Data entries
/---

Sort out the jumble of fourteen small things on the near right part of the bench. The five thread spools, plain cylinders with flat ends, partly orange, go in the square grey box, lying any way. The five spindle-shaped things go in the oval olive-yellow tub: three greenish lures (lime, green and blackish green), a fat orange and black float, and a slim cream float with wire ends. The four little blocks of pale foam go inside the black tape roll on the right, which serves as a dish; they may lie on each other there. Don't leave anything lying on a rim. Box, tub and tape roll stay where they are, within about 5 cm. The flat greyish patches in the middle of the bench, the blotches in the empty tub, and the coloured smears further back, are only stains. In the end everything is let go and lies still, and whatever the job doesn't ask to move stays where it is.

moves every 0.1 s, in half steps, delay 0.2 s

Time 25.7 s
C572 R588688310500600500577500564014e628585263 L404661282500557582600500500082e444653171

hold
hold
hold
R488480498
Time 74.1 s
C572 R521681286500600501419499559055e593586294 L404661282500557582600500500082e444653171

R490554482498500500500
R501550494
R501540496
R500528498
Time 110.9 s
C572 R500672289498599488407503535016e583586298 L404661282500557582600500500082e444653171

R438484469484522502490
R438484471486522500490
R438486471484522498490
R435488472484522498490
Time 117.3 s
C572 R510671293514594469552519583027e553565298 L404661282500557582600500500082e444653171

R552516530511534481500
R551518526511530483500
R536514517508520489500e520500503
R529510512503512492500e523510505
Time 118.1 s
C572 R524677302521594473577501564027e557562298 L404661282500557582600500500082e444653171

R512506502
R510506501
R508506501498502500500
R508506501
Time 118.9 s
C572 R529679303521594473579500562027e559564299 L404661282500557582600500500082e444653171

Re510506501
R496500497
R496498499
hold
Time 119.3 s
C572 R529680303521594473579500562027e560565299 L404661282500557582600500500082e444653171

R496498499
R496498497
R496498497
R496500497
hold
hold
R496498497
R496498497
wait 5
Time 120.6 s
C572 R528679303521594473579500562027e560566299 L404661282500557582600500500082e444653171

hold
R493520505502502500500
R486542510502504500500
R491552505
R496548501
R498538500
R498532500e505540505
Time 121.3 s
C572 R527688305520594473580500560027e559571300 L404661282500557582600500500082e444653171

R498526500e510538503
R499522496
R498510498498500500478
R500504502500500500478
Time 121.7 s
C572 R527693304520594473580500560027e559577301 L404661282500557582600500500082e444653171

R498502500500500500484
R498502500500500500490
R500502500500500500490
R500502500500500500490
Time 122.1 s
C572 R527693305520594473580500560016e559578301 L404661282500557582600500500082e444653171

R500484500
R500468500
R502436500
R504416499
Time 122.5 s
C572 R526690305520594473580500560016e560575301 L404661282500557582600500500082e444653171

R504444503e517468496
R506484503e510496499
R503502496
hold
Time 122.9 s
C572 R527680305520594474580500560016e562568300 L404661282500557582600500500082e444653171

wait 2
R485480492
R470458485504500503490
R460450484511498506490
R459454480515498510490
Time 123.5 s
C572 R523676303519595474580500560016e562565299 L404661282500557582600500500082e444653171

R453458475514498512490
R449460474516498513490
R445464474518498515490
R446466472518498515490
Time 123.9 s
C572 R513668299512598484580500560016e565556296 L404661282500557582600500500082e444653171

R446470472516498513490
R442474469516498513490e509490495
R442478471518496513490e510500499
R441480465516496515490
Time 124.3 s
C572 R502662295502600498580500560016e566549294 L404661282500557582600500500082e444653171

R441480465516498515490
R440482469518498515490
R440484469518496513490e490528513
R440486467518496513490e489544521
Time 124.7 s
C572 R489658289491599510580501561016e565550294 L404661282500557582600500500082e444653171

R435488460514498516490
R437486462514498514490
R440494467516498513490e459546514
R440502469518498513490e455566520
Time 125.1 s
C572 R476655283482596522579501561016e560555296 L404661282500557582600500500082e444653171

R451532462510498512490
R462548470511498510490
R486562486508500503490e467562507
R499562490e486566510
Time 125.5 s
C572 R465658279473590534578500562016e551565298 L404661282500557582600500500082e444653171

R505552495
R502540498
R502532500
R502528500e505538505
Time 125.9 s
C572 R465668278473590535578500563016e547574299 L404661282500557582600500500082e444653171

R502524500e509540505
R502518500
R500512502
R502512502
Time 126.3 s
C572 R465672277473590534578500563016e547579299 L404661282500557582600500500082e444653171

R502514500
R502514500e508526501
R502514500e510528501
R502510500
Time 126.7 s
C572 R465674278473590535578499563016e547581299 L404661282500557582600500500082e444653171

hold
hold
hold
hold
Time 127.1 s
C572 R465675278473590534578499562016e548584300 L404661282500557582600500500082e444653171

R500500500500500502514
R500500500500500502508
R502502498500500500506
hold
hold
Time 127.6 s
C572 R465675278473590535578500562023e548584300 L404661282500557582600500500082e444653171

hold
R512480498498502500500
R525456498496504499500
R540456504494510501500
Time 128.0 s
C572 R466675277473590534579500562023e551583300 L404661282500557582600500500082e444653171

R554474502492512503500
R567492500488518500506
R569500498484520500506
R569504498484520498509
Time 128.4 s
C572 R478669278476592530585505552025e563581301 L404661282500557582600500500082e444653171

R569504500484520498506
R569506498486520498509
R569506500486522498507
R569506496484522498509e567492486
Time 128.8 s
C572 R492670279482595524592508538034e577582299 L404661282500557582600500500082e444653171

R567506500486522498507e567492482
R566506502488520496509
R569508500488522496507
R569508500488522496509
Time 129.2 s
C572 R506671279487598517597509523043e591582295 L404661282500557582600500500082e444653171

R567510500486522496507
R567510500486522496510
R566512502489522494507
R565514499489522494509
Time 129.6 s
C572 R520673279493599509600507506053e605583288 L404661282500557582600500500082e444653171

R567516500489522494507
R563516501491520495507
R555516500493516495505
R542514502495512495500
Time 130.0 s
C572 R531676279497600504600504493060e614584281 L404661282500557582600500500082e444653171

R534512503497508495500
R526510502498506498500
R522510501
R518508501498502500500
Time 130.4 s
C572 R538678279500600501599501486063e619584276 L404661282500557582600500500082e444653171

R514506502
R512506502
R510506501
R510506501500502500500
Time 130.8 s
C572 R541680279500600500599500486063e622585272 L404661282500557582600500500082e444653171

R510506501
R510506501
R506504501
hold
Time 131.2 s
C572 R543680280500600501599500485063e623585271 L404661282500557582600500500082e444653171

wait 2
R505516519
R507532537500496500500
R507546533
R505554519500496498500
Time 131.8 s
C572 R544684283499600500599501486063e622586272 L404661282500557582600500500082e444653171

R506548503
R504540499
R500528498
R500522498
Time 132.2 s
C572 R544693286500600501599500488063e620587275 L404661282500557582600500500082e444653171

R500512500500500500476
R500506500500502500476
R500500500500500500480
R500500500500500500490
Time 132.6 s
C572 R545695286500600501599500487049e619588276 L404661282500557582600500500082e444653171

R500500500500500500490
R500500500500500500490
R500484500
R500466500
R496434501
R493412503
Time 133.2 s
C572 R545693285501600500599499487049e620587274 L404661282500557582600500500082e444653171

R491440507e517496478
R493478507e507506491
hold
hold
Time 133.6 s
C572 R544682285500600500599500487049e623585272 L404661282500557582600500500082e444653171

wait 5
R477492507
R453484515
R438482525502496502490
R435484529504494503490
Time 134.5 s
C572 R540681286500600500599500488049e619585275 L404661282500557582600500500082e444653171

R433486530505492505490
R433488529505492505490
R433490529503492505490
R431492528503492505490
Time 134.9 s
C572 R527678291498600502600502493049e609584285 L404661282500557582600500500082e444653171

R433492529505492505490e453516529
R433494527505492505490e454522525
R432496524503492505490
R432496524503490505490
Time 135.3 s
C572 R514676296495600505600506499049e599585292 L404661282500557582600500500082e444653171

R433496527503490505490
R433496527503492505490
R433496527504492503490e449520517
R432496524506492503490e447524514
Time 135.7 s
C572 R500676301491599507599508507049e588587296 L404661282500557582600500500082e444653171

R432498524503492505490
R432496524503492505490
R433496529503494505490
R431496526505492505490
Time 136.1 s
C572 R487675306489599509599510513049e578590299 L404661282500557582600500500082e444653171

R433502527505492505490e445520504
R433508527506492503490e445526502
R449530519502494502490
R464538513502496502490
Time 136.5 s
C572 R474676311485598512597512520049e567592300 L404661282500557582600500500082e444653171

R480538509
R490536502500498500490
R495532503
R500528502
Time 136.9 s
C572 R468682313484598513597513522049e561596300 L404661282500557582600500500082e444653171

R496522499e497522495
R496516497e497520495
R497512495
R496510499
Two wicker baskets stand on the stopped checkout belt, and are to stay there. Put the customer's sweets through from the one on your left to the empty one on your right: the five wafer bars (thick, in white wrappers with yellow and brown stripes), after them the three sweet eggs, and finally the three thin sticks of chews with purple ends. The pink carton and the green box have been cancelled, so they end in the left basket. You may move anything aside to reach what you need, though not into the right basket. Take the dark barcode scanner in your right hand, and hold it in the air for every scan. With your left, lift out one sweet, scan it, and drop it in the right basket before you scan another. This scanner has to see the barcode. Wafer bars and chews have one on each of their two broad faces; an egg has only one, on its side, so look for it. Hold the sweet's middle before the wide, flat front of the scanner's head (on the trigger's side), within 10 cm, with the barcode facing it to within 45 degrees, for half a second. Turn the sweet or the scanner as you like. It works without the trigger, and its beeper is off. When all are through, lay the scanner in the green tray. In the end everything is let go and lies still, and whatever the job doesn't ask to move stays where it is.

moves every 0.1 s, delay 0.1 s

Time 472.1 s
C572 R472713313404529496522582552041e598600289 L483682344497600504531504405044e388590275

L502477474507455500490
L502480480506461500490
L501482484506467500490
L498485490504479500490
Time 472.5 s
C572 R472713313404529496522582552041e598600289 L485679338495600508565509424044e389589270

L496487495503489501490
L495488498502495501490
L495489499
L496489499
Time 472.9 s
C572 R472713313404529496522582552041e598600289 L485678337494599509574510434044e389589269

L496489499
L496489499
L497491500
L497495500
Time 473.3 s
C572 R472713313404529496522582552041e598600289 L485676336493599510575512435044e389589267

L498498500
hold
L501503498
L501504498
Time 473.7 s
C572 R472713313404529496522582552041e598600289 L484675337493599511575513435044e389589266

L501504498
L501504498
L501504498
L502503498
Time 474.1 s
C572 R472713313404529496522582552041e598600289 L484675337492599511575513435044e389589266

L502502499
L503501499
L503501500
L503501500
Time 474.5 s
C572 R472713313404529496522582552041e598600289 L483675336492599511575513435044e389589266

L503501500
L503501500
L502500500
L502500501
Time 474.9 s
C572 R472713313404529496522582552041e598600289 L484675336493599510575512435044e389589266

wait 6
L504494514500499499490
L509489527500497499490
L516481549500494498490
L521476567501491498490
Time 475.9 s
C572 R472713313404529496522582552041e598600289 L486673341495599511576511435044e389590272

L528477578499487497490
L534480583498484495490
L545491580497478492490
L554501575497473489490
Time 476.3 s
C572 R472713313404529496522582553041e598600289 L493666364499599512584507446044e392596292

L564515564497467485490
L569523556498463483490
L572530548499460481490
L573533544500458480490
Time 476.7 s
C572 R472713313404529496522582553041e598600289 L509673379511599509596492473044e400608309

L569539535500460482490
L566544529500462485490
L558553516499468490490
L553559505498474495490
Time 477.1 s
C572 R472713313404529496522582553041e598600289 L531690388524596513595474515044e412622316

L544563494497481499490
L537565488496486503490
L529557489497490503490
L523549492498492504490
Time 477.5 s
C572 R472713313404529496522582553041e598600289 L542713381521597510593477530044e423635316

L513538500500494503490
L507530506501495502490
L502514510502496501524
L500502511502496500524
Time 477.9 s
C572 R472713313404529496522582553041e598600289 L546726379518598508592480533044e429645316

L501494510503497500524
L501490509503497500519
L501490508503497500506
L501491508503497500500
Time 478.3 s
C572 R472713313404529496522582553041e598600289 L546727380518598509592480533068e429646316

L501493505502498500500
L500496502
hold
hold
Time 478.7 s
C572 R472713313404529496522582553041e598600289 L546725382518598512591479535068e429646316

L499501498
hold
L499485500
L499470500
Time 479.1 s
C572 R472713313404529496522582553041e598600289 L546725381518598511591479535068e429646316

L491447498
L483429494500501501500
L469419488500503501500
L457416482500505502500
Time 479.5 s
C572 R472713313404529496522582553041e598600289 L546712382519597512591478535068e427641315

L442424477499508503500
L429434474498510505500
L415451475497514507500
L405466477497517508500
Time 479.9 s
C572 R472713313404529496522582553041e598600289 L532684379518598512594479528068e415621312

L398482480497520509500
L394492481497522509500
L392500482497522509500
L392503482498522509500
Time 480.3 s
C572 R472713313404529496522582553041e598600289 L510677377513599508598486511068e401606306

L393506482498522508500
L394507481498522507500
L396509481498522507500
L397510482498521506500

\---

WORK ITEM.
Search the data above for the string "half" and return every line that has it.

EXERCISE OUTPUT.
moves every 0.1 s, in half steps, delay 0.2 s
Two wicker baskets stand on the stopped checkout belt, and are to stay there. Put the customer's sweets through from the one on your left to the empty one on your right: the five wafer bars (thick, in white wrappers with yellow and brown stripes), after them the three sweet eggs, and finally the three thin sticks of chews with purple ends. The pink carton and the green box have been cancelled, so they end in the left basket. You may move anything aside to reach what you need, though not into the right basket. Take the dark barcode scanner in your right hand, and hold it in the air for every scan. With your left, lift out one sweet, scan it, and drop it in the right basket before you scan another. This scanner has to see the barcode. Wafer bars and chews have one on each of their two broad faces; an egg has only one, on its side, so look for it. Hold the sweet's middle before the wide, flat front of the scanner's head (on the trigger's side), within 10 cm, with the barcode facing it to within 45 degrees, for half a second. Turn the sweet or the scanner as you like. It works without the trigger, and its beeper is off. When all are through, lay the scanner in the green tray. In the end everything is let go and lies still, and whatever the job doesn't ask to move stays where it is.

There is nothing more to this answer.